Stains is working on creating a memorial to the donors to be placed near the equipment.

All fundraising was finished by Thanksgiving 2016, and all of it was through the Fairfield Parks and Recreation Foundation, which is tax exempt.

Construction lasted two days near the end of April.

“The installers used lasers to line everything up,” Stains said. “They did a beautiful job.”

The concrete needed three days to cure, and then mulch was laid on top. By early May, the equipment was ready for public use.


The equipment

The equipment is all on the same mulch bed but broken into separate pieces. One piece of it is a series of monkey bars, with chin-up bars on both sides.

“The chinning bars are of different heights to accommodate tall and not so tall people,” Stains said. “People can do chin-ups on the monkey bars, which are at an intermediate height, if that is best for them.”

Stains said that pull-ups, with an overhand grip, focus on building muscles in the upper back, while chin-ups strengthen the chest and arms. A person can also do a neutral-grip pull-up by holding onto two parallel bars on the monkey bars.

“Those focus on the biceps, the vanity muscle,” Stains said.

The balance beam is less than a foot off the ground, thus making it easy to step onto and off. Stains said that piece is especially useful to old people who need to improve their balance.

“Part of the reason people lose their balance and fall is due to weak muscles around the ankle and the lack of practice balancing,” Stains said. “I’m 66, so I’m starting to think about these things.”

One of the exercises a person can do on the balance beam is the “superman” pose, which involves bending over at the waist, putting one’s arms out to the side and lifting the other leg so it’s pointing straight back.

“Another exercise you can do with balance beam is to hop over it with sideways jumps,” he said. “You can also use it for pushups because it gives you a clean surface to work with.”

The balance beam allows a person to do a seated dip, too, which involves sitting on the bar with one’s feet to the side, and then pushing oneself up while in a seated position. Stains said that works the shoulders and triceps.

On the north side of the mulch bed are two parallel bars about 3 or 4 feet off the ground. Stains said they can be used to do dips, where a person holds onto the bars with their arms, lets their legs hang below them, and dips their torso.

“You can also walk on your hands across the parallel bars with your legs dangling below,” Stains said. “If you’re really good, you can walk across with your legs in the air above your hands.”

The last piece of equipment is a vertical ladder.
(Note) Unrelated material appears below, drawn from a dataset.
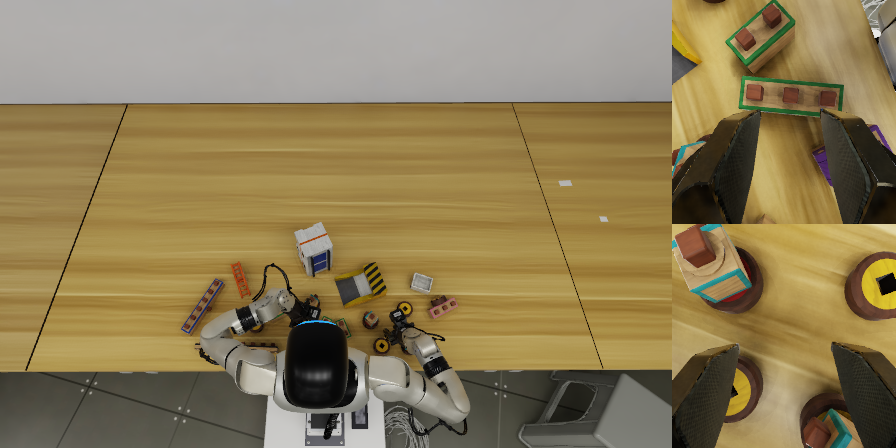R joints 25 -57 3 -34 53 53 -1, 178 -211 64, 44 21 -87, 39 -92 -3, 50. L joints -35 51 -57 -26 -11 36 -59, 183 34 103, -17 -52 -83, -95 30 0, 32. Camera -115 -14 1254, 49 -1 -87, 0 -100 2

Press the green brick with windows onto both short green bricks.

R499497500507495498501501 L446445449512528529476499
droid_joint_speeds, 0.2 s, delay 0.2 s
Stains said it can be used to climb up and down like soldiers use them in basic training.

“It’s also good for stretching your hamstring,” he said. “If you had a really strong core, you could do a flag on it, where you put one hand on a lower wrung and the other on an upper wrung while holding your body out horizontally.”

Stains said he’s been pleased with the public response to the equipment so far.

He received a photo from a friend doing a handstand on one of the pieces.


Comments (1)
Posted by: Sonia Gunderson | Jun 07, 2017 16:50

What a wonderful contribution to our community! Thanks, Brian Stains, for conceiving and spearheading this project, to Fairfield Parks and Rec for supporting it, and to Kiwanis and other donors who provided funding. Not only is this a boon for residents, but it represents the spirit of community engagement that makes Fairfield such an exciting place to live!